They still do the same thing. So, the question is: How? And the bigger question is: What's the point?
Well, there's no practical point to using these weird functions; the real point is to show you that everything in computer science can be written with just functions, no built-in data structures like tuples (or even integers; that just takes a different trick).
The key is higher-order functions: functions that take functions as values and/or return other functions. You actually use these all the time: map, sort with a key, decorators, partial… they’re only confusing when they’re really simple:
def car(f):
def left(a, b):
return a
return f(left)
This takes a function, and calls it on a function that returns the first of its two arguments.
And cdr is similar.
It's hard to see how you'd use either of these, until you see cons:
def cons(a, b):
def pair(f):
return f(a, b)
return pair
This takes two things and returns a function that takes another function and applies it to those two things.
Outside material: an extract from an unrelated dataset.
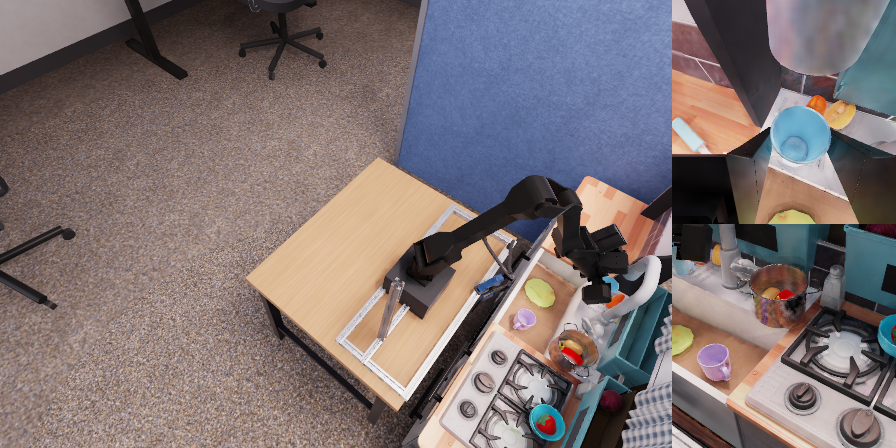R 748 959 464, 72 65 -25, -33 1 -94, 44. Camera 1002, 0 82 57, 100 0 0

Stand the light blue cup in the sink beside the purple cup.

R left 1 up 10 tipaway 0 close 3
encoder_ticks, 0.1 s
So, what do we get from cons(3, None)? We get a function that takes a function, and applies it to the arguments 3 and None:
def pair3(f):
return f(3, None)
And if we call cons(2, cons(3, None))?
def pair23(f):
return f(2, pair3)
And what happens if you call car on that function? Trace through it:
def left(a, b):
return a
return pair23(left)
That pair23(left) does this:
return left(2, pair3)
And left is dead simple:
return 2
So, we got the first element of (2, cons(3, None)).
What if you call cdr?
def right(a, b):
return a
return pair23(right)
That pair23(right) does this:
return right(2, pair3)
… and right is dead simple, so it just returns pair3.
You can work out that if we call car(cdr(pair23)), we're going to get the 3 out of it.
And now you can write lst = cons(1, cons(2, cons(3, None))), write the recursive nth and printlist functions above, and trace through how they work on lst.
I mentioned above that you can even get rid of integers. How do you do that? Read about Church numerals. You define zero and successor functions. Then you can define one as successor(zero) and two as successor(one). You can even recursively define add so that add(x, zero) is x but add(x, successor(y)) is successor(add(x, y)), and go on to define mul, etc.
You also need a special function you can use as a value for nil.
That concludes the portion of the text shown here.